More importantly, instead of isolating himself in his songs, on "Graffiti Bridge" Prince makes himself part of a group. The album is as democratic as it is idiosyncratic. A handful of the songs aspire to be anthems, and one of them, "New Power Generation," which pops up twice, all but declares itself to be one. Again, Prince does himself and us a favor by simplifying his lyrics to feel-good mantras. "We're the new power generation," he sings, "We wanna change the world / The only thing that's in our way is you / Your old-fashioned music, your old ideas / Sick and tired of you telling us what to do." Because Prince's lyrics have always worked a lot like religious dogma, the more facile they are, generally the more effective. Flattened to pure rhetoric or melodrama, they become professions of faith.

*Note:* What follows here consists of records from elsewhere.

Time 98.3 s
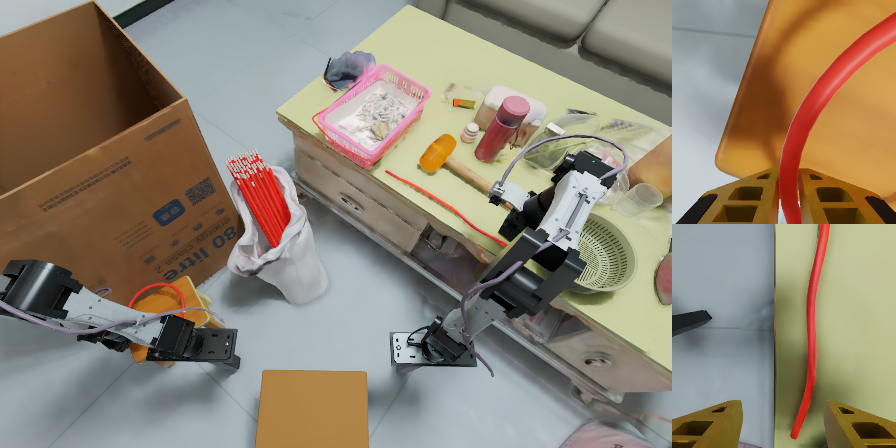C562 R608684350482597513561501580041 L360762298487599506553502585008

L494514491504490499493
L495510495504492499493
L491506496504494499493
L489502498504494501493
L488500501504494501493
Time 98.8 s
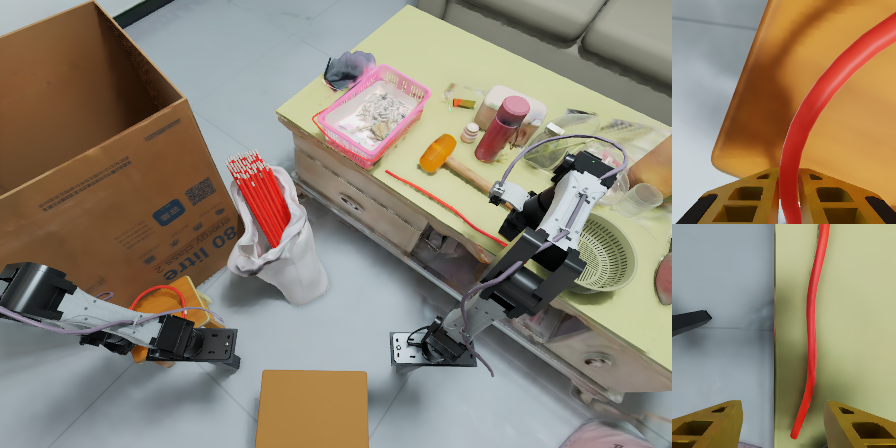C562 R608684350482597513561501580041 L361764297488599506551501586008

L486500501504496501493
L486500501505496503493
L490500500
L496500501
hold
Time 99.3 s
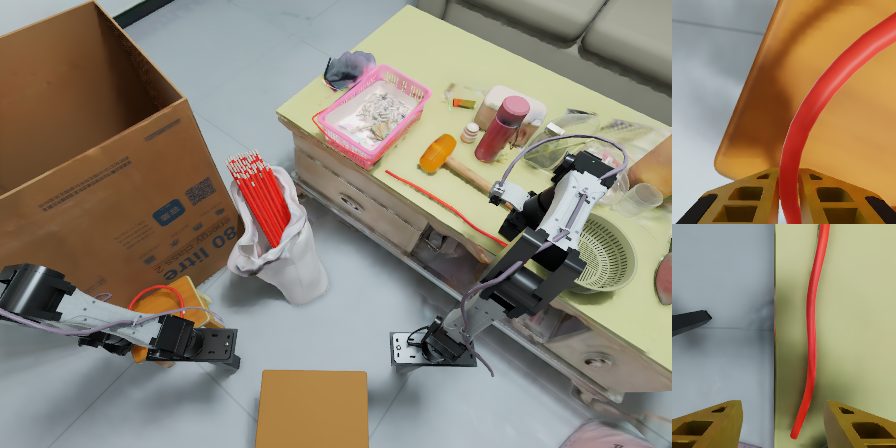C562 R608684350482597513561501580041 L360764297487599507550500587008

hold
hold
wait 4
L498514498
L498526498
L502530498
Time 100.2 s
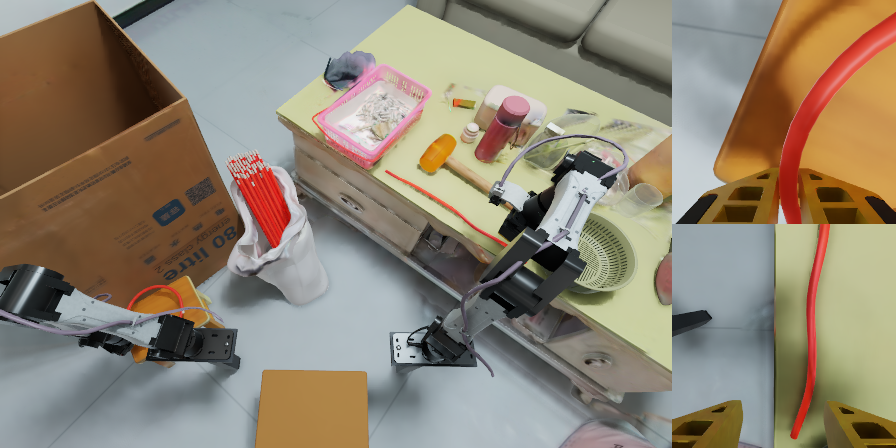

In the six years since "Purple Rain" sold 10 million copies, Prince's relationship with pop music, particularly black pop, has reversed itself. After inventing what became the dominant pop forms of the '80s in the beginning of the decade, Prince now seems to be experimenting with them from one step behind the pack. Since hip-hop established itself as a pop form and not just a cultural outlaw, Prince's harmonic inventions no longer feel like the vanguard. Pure rhythm is in; harmonic destruction is the order of the day.

Which is one reason that Prince, even when he was stumbling, was still so valuable. It's also why he may never be the force he once was again. But this won't stop Prince-watchers from watching for signs.